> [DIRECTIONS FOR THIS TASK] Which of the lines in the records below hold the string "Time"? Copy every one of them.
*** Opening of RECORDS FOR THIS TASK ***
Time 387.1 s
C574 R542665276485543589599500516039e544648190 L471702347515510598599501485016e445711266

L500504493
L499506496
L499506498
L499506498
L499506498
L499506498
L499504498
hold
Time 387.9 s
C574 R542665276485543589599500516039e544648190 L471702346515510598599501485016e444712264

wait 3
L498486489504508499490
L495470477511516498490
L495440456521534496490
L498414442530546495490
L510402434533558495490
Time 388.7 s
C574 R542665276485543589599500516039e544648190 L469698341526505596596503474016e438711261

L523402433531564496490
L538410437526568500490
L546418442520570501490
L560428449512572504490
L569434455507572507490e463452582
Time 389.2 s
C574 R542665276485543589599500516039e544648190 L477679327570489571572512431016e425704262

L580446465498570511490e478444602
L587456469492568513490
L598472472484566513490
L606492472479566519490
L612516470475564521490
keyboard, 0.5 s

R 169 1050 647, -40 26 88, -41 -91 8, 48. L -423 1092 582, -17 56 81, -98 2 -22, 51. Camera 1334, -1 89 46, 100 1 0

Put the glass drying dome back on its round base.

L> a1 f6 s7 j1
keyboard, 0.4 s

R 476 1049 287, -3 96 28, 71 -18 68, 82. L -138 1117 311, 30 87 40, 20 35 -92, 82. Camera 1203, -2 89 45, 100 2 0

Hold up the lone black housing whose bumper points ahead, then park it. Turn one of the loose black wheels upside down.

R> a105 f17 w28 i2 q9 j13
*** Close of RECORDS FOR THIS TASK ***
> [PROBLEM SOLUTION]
Time 387.1 s
Time 387.9 s
Time 388.7 s
Time 389.2 s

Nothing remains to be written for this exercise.